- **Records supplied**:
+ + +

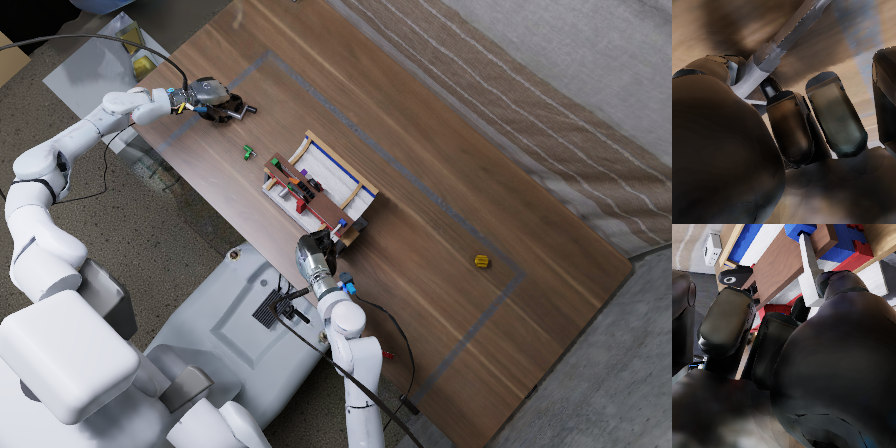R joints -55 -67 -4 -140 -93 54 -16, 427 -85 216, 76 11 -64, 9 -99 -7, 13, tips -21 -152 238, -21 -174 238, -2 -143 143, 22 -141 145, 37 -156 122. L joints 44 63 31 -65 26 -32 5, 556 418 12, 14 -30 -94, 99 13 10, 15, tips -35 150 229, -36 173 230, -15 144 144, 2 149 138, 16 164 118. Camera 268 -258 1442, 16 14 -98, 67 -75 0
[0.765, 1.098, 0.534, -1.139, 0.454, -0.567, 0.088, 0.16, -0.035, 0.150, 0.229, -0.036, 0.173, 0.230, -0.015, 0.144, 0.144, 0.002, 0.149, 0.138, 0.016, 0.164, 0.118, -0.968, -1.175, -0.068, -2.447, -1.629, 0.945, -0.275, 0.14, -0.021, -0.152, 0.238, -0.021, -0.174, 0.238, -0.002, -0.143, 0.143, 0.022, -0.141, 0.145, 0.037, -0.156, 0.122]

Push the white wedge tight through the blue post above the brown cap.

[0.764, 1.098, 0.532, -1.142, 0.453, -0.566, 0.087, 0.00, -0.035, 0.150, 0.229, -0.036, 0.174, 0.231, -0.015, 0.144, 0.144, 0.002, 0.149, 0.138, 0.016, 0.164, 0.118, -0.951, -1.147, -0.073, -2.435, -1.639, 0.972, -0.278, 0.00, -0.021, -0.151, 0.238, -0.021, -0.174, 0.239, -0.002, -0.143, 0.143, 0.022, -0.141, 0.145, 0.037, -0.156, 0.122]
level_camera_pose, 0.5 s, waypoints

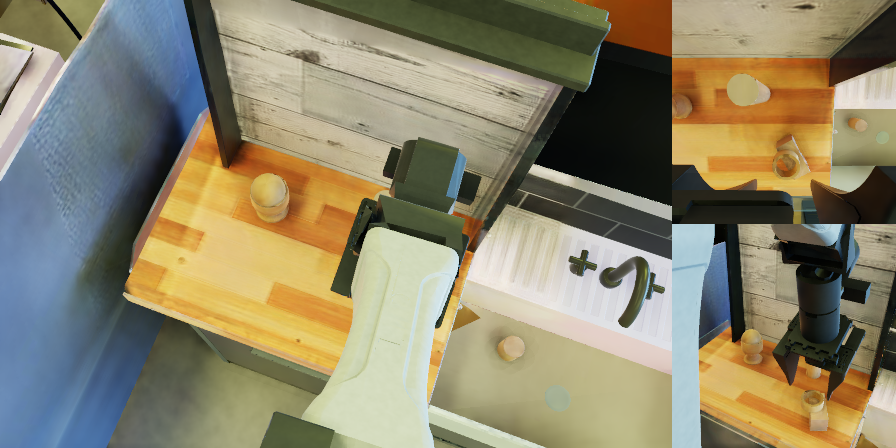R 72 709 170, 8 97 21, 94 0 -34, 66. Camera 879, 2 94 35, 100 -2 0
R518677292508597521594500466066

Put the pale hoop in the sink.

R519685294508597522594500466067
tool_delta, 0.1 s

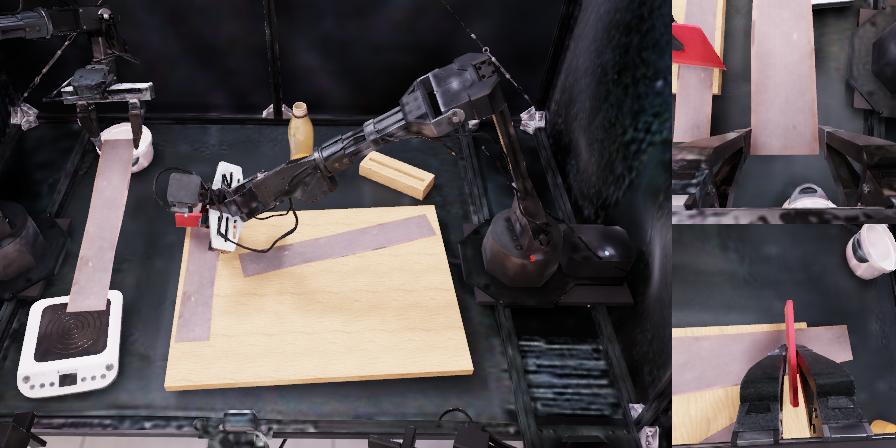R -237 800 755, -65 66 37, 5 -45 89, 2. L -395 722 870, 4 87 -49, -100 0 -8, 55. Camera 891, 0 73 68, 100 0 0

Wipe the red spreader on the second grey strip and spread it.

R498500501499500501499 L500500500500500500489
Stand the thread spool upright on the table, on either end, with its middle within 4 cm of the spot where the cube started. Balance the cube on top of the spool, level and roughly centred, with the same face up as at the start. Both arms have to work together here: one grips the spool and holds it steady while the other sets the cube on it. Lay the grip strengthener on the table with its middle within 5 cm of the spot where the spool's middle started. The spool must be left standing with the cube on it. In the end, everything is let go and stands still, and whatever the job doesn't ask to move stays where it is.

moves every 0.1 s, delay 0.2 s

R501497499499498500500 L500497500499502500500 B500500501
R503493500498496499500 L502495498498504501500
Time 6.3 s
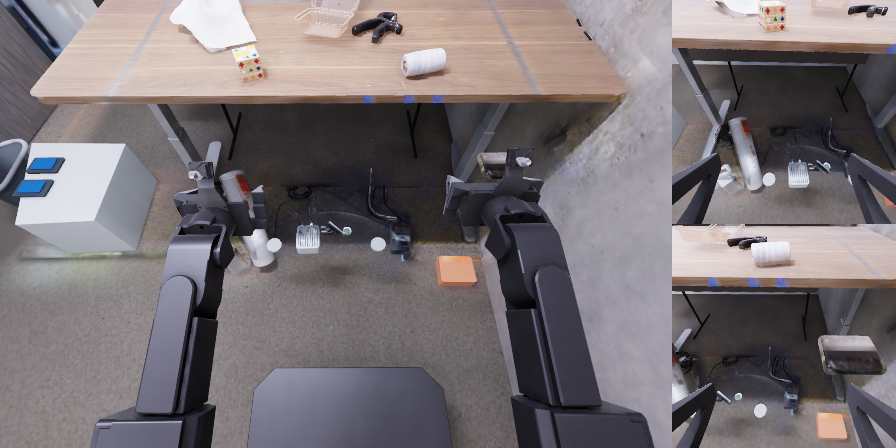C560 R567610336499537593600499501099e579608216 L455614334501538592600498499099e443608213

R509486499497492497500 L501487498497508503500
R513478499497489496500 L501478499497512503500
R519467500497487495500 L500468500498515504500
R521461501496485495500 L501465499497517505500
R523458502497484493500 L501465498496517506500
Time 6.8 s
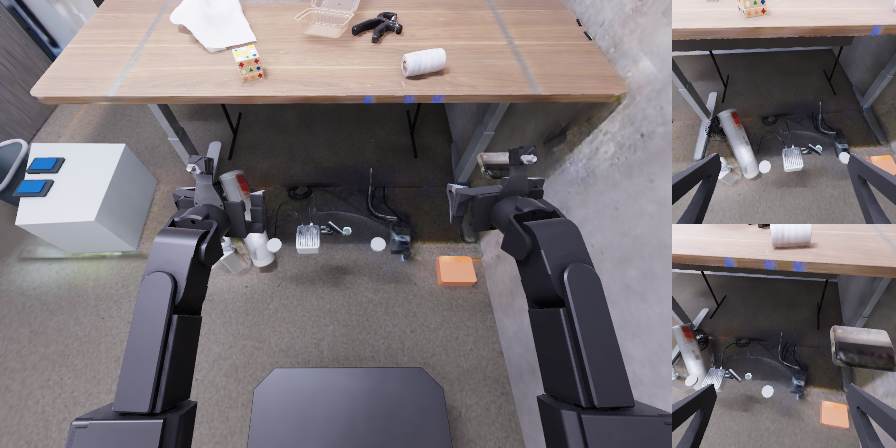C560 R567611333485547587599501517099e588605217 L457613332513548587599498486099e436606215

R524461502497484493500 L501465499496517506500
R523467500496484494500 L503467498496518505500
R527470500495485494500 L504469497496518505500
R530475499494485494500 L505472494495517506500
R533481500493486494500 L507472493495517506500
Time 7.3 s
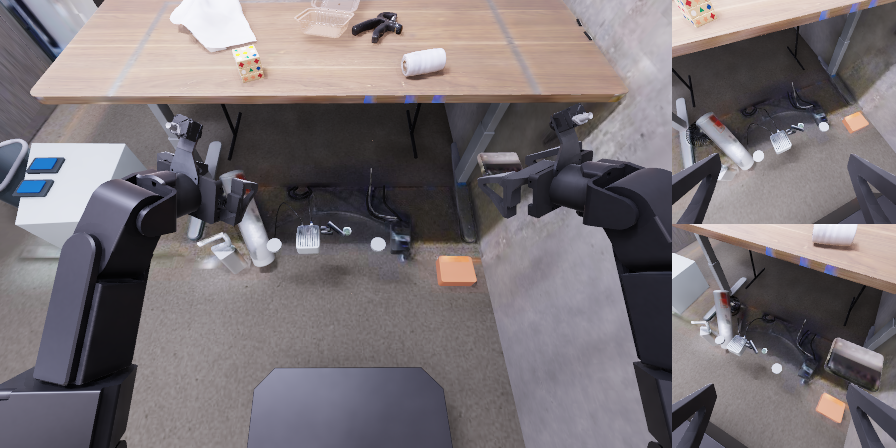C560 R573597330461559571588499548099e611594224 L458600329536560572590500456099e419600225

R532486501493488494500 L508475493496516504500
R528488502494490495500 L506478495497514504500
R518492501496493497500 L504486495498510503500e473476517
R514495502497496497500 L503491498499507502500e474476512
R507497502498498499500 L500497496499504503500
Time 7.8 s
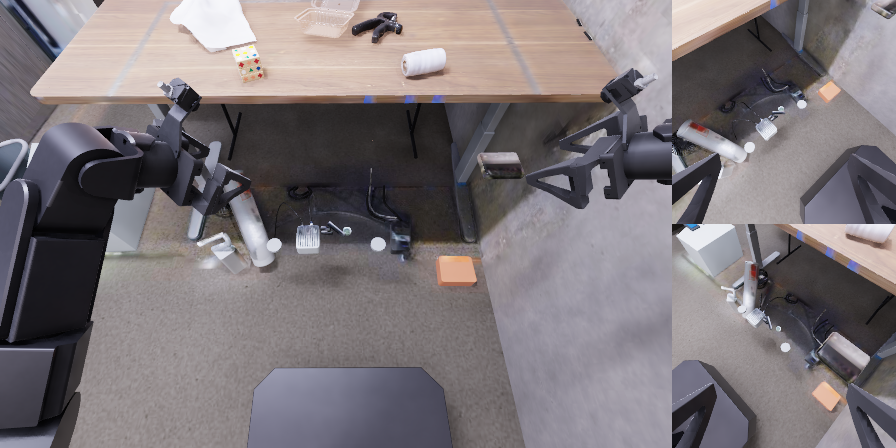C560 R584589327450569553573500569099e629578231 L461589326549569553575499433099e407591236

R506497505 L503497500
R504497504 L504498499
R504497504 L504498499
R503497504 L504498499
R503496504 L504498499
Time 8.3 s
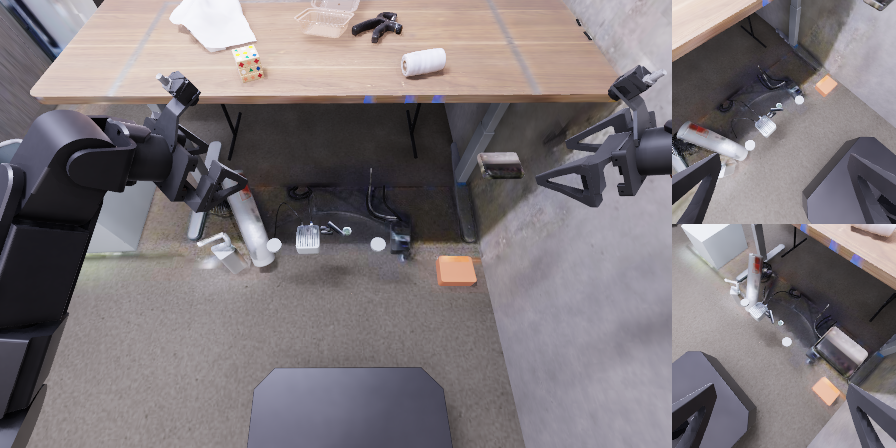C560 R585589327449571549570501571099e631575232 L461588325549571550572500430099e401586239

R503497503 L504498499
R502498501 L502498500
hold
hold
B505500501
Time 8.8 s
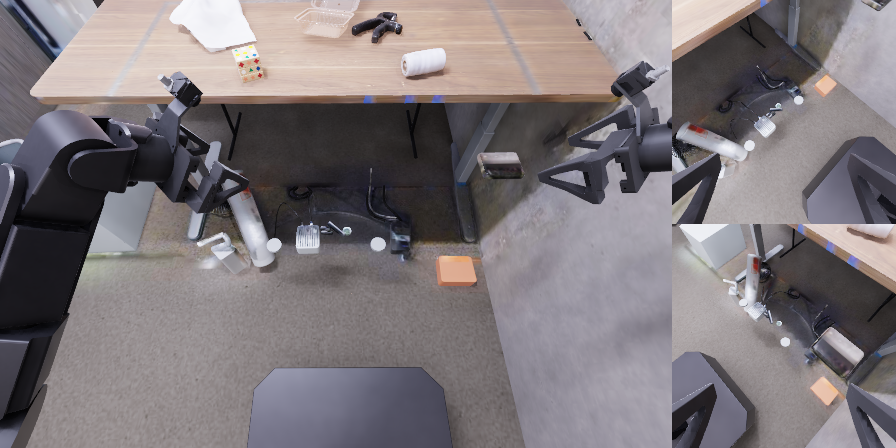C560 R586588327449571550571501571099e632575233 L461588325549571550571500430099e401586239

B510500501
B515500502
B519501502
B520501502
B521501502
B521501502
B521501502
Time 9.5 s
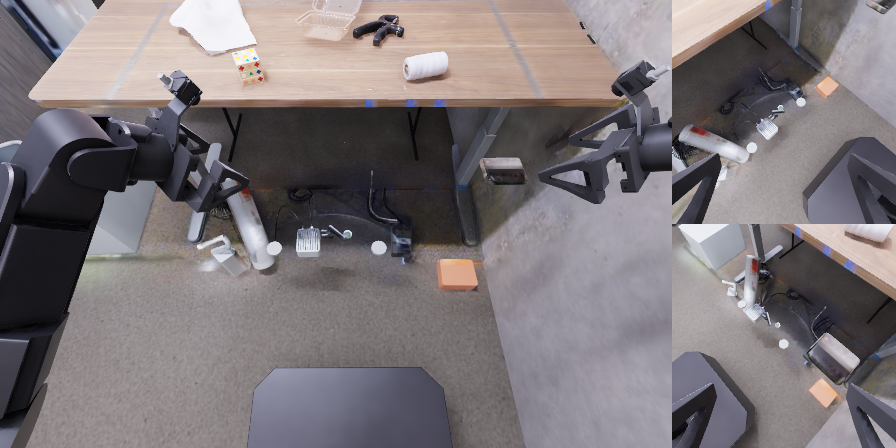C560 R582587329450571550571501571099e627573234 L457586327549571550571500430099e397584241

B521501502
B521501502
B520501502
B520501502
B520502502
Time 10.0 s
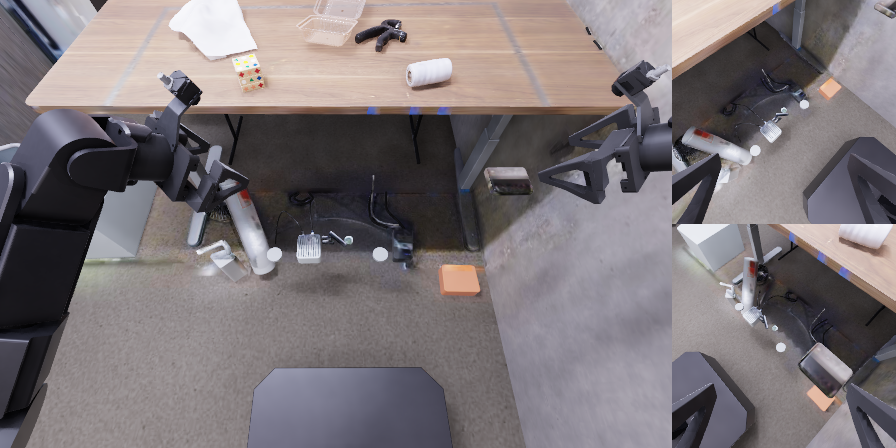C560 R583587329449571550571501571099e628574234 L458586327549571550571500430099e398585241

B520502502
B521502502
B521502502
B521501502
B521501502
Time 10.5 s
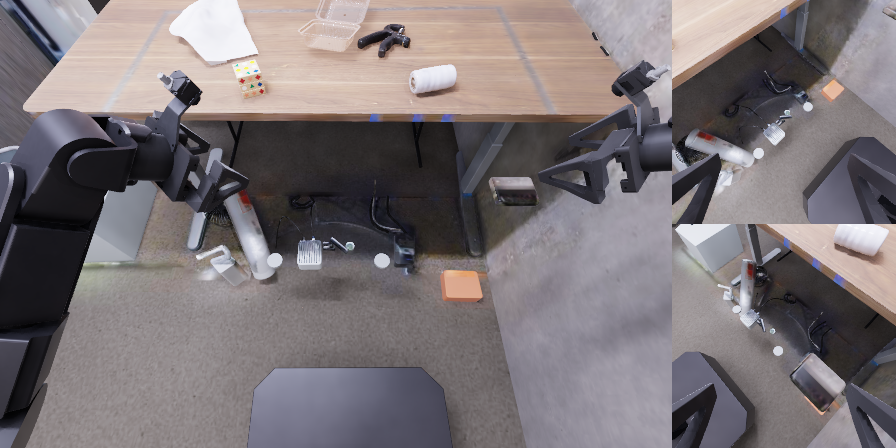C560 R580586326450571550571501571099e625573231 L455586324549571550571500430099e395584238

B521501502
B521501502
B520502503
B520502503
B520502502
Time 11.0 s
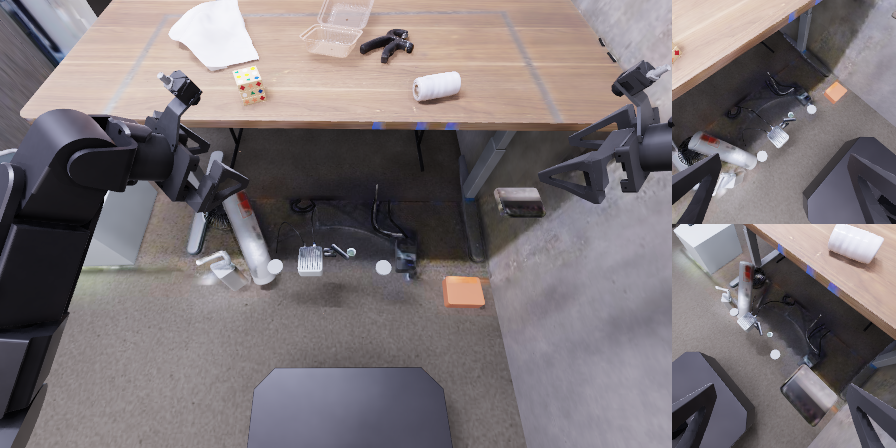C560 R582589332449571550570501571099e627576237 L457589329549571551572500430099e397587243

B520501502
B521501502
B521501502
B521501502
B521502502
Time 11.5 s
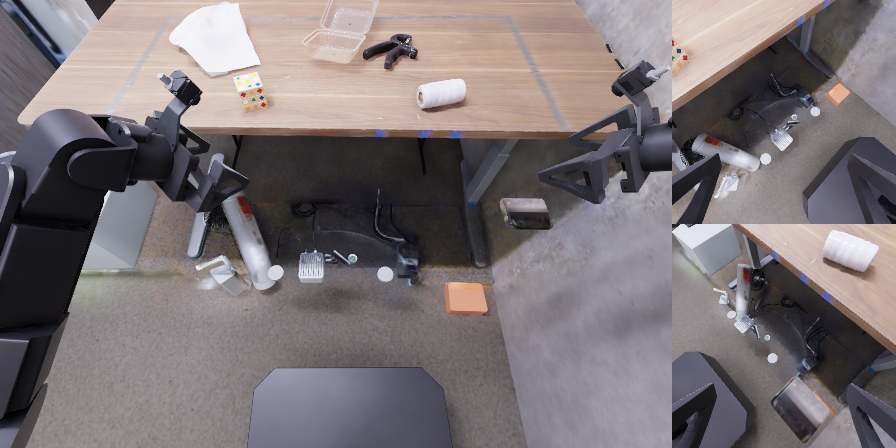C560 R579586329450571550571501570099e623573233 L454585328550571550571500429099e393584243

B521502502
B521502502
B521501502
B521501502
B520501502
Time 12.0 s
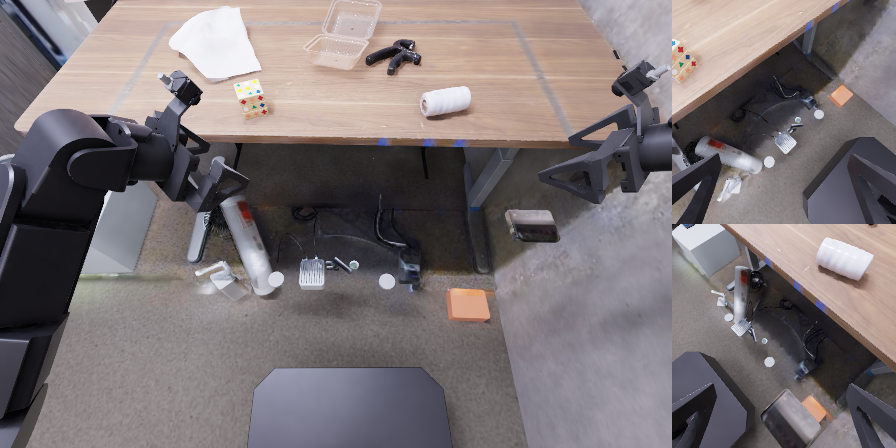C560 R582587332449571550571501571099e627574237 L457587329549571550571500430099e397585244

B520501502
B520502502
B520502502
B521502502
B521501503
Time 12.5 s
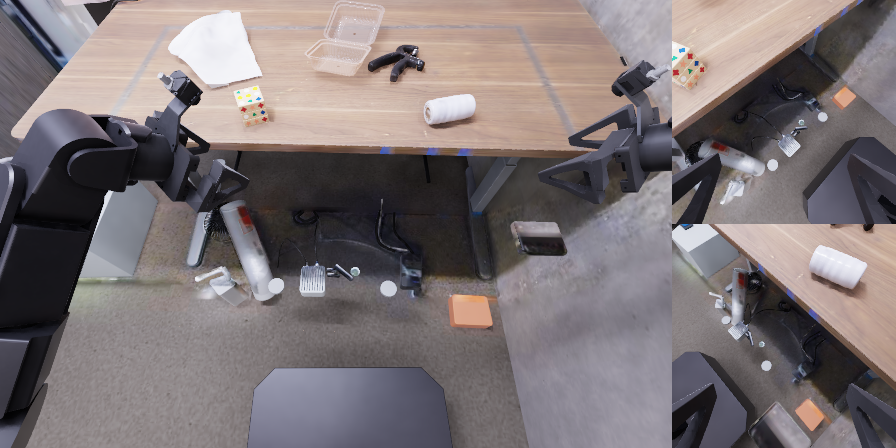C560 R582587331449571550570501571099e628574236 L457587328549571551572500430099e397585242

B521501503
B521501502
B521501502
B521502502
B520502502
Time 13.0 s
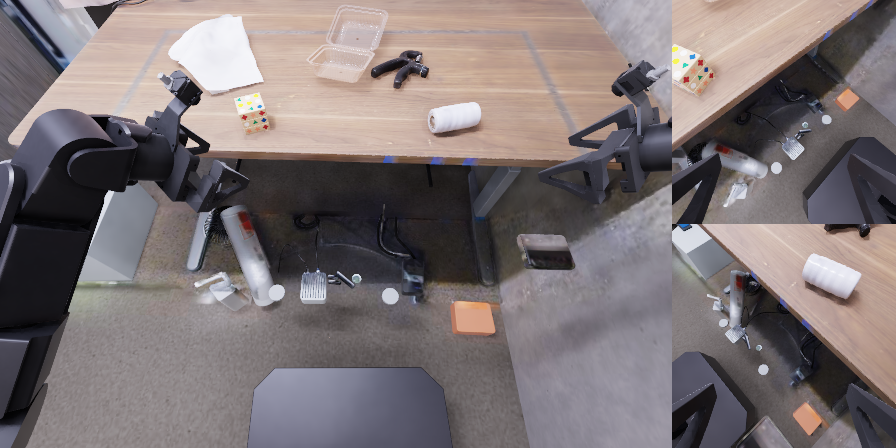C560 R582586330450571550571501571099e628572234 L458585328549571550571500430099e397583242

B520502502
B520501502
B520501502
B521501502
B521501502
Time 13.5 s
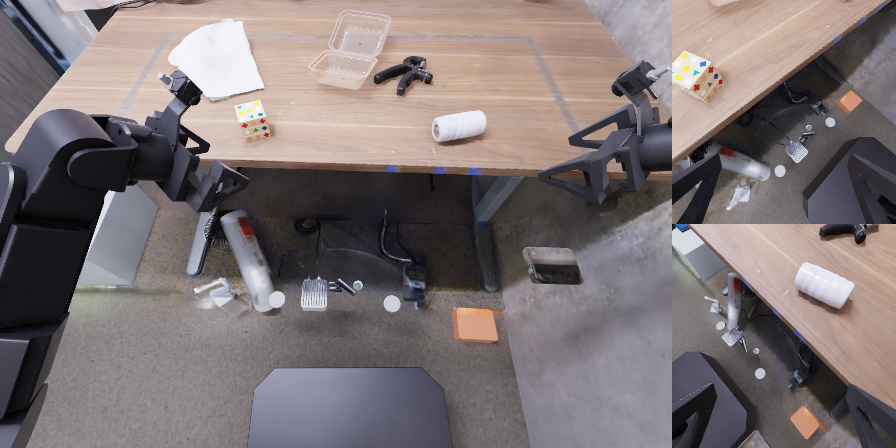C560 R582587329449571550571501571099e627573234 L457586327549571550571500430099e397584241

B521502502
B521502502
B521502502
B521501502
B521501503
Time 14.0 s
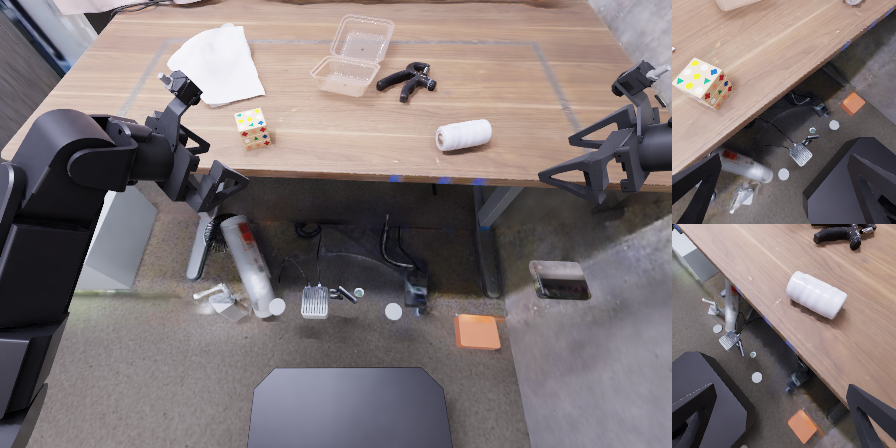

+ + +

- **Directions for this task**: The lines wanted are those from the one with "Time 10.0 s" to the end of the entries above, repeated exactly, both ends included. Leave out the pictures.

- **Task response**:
Time 10.0 s
C560 R583587329449571550571501571099e628574234 L458586327549571550571500430099e398585241

B520502502
B521502502
B521502502
B521501502
B521501502
Time 10.5 s
C560 R580586326450571550571501571099e625573231 L455586324549571550571500430099e395584238

B521501502
B521501502
B520502503
B520502503
B520502502
Time 11.0 s
C560 R582589332449571550570501571099e627576237 L457589329549571551572500430099e397587243

B520501502
B521501502
B521501502
B521501502
B521502502
Time 11.5 s
C560 R579586329450571550571501570099e623573233 L454585328550571550571500429099e393584243

B521502502
B521502502
B521501502
B521501502
B520501502
Time 12.0 s
C560 R582587332449571550571501571099e627574237 L457587329549571550571500430099e397585244

B520501502
B520502502
B520502502
B521502502
B521501503
Time 12.5 s
C560 R582587331449571550570501571099e628574236 L457587328549571551572500430099e397585242

B521501503
B521501502
B521501502
B521502502
B520502502
Time 13.0 s
C560 R582586330450571550571501571099e628572234 L458585328549571550571500430099e397583242

B520502502
B520501502
B520501502
B521501502
B521501502
Time 13.5 s
C560 R582587329449571550571501571099e627573234 L457586327549571550571500430099e397584241

B521502502
B521502502
B521502502
B521501502
B521501503
Time 14.0 s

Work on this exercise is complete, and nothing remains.